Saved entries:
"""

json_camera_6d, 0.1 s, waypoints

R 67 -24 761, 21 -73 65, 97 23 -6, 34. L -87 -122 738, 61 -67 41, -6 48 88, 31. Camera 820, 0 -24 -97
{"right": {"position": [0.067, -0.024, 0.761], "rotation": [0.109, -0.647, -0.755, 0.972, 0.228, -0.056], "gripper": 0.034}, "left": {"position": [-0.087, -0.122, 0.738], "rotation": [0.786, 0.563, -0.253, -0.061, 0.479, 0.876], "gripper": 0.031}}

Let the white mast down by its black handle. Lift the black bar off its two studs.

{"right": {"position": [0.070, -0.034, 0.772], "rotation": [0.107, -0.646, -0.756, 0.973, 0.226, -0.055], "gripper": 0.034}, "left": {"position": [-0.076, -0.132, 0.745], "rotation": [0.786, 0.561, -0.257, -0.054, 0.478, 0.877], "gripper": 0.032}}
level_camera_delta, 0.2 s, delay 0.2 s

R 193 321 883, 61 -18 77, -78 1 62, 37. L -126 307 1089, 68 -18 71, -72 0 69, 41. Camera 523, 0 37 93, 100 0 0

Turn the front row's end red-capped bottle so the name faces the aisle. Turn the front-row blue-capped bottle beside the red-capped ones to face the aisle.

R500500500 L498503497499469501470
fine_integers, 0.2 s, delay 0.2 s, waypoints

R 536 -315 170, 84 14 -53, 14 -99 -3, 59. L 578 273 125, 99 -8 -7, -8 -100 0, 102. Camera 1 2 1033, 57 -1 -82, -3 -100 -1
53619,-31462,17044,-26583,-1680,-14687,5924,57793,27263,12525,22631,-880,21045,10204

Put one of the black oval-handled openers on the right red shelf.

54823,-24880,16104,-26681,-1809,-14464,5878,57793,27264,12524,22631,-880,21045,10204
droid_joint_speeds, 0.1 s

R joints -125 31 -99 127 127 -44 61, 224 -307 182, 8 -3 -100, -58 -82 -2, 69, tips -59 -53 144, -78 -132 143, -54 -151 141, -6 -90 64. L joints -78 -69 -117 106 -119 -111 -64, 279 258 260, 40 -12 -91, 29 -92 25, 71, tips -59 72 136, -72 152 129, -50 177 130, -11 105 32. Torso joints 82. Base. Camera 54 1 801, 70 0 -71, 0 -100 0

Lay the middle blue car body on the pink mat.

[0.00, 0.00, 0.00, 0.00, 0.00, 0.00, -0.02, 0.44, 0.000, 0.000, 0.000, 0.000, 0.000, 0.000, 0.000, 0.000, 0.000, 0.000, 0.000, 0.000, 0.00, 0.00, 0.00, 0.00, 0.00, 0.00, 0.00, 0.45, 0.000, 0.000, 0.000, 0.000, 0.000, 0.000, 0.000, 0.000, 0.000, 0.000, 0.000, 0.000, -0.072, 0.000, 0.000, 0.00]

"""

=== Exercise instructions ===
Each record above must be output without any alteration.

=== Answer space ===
json_camera_6d, 0.1 s, waypoints

R 67 -24 761, 21 -73 65, 97 23 -6, 34. L -87 -122 738, 61 -67 41, -6 48 88, 31. Camera 820, 0 -24 -97
{"right": {"position": [0.067, -0.024, 0.761], "rotation": [0.109, -0.647, -0.755, 0.972, 0.228, -0.056], "gripper": 0.034}, "left": {"position": [-0.087, -0.122, 0.738], "rotation": [0.786, 0.563, -0.253, -0.061, 0.479, 0.876], "gripper": 0.031}}

Let the white mast down by its black handle. Lift the black bar off its two studs.

{"right": {"position": [0.070, -0.034, 0.772], "rotation": [0.107, -0.646, -0.756, 0.973, 0.226, -0.055], "gripper": 0.034}, "left": {"position": [-0.076, -0.132, 0.745], "rotation": [0.786, 0.561, -0.257, -0.054, 0.478, 0.877], "gripper": 0.032}}
level_camera_delta, 0.2 s, delay 0.2 s

R 193 321 883, 61 -18 77, -78 1 62, 37. L -126 307 1089, 68 -18 71, -72 0 69, 41. Camera 523, 0 37 93, 100 0 0

Turn the front row's end red-capped bottle so the name faces the aisle. Turn the front-row blue-capped bottle beside the red-capped ones to face the aisle.

R500500500 L498503497499469501470
fine_integers, 0.2 s, delay 0.2 s, waypoints

R 536 -315 170, 84 14 -53, 14 -99 -3, 59. L 578 273 125, 99 -8 -7, -8 -100 0, 102. Camera 1 2 1033, 57 -1 -82, -3 -100 -1
53619,-31462,17044,-26583,-1680,-14687,5924,57793,27263,12525,22631,-880,21045,10204

Put one of the black oval-handled openers on the right red shelf.

54823,-24880,16104,-26681,-1809,-14464,5878,57793,27264,12524,22631,-880,21045,10204
droid_joint_speeds, 0.1 s

R joints -125 31 -99 127 127 -44 61, 224 -307 182, 8 -3 -100, -58 -82 -2, 69, tips -59 -53 144, -78 -132 143, -54 -151 141, -6 -90 64. L joints -78 -69 -117 106 -119 -111 -64, 279 258 260, 40 -12 -91, 29 -92 25, 71, tips -59 72 136, -72 152 129, -50 177 130, -11 105 32. Torso joints 82. Base. Camera 54 1 801, 70 0 -71, 0 -100 0

Lay the middle blue car body on the pink mat.

[0.00, 0.00, 0.00, 0.00, 0.00, 0.00, -0.02, 0.44, 0.000, 0.000, 0.000, 0.000, 0.000, 0.000, 0.000, 0.000, 0.000, 0.000, 0.000, 0.000, 0.00, 0.00, 0.00, 0.00, 0.00, 0.00, 0.00, 0.45, 0.000, 0.000, 0.000, 0.000, 0.000, 0.000, 0.000, 0.000, 0.000, 0.000, 0.000, 0.000, -0.072, 0.000, 0.000, 0.00]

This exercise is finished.